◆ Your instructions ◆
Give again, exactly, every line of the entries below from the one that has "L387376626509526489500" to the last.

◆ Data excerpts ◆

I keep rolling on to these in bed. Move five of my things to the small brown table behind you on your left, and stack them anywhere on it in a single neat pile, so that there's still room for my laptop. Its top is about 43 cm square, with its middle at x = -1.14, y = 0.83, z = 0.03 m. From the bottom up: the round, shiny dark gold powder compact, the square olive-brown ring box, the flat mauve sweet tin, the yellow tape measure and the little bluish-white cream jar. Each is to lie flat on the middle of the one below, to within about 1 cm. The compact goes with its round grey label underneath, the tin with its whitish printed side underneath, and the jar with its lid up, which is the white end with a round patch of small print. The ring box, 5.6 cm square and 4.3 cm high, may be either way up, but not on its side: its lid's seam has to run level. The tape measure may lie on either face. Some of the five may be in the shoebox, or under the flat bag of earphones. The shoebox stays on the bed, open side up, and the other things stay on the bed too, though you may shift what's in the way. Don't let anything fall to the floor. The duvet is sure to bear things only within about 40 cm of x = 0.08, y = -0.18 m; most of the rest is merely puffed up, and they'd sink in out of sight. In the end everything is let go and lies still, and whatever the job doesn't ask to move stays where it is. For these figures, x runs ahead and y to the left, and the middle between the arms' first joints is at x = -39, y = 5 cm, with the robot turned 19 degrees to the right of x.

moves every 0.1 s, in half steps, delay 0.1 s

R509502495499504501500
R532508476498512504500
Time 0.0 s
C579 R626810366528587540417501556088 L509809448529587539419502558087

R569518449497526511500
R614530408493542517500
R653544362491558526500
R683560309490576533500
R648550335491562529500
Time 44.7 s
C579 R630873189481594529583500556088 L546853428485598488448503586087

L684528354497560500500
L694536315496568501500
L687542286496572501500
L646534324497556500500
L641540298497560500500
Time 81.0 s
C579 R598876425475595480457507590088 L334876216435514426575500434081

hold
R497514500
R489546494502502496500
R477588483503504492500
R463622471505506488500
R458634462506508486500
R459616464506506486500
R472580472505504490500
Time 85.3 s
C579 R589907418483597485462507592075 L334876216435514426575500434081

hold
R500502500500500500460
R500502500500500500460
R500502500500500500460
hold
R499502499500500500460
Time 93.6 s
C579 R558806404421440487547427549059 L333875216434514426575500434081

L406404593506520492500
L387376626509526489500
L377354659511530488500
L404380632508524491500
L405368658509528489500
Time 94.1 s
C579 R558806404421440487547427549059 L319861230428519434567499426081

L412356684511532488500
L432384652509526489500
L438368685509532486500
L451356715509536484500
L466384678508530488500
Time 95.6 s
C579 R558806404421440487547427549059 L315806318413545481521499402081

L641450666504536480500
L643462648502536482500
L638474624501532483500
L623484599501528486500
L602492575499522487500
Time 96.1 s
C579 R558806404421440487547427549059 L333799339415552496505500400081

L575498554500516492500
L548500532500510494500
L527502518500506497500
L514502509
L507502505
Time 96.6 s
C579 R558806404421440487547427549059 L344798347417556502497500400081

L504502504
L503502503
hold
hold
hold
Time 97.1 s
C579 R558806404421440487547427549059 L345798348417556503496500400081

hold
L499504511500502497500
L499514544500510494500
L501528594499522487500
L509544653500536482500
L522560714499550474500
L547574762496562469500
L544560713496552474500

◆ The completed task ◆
L387376626509526489500
L377354659511530488500
L404380632508524491500
L405368658509528489500
Time 94.1 s
C579 R558806404421440487547427549059 L319861230428519434567499426081

L412356684511532488500
L432384652509526489500
L438368685509532486500
L451356715509536484500
L466384678508530488500
Time 95.6 s
C579 R558806404421440487547427549059 L315806318413545481521499402081

L641450666504536480500
L643462648502536482500
L638474624501532483500
L623484599501528486500
L602492575499522487500
Time 96.1 s
C579 R558806404421440487547427549059 L333799339415552496505500400081

L575498554500516492500
L548500532500510494500
L527502518500506497500
L514502509
L507502505
Time 96.6 s
C579 R558806404421440487547427549059 L344798347417556502497500400081

L504502504
L503502503
hold
hold
hold
Time 97.1 s
C579 R558806404421440487547427549059 L345798348417556503496500400081

hold
L499504511500502497500
L499514544500510494500
L501528594499522487500
L509544653500536482500
L522560714499550474500
L547574762496562469500
L544560713496552474500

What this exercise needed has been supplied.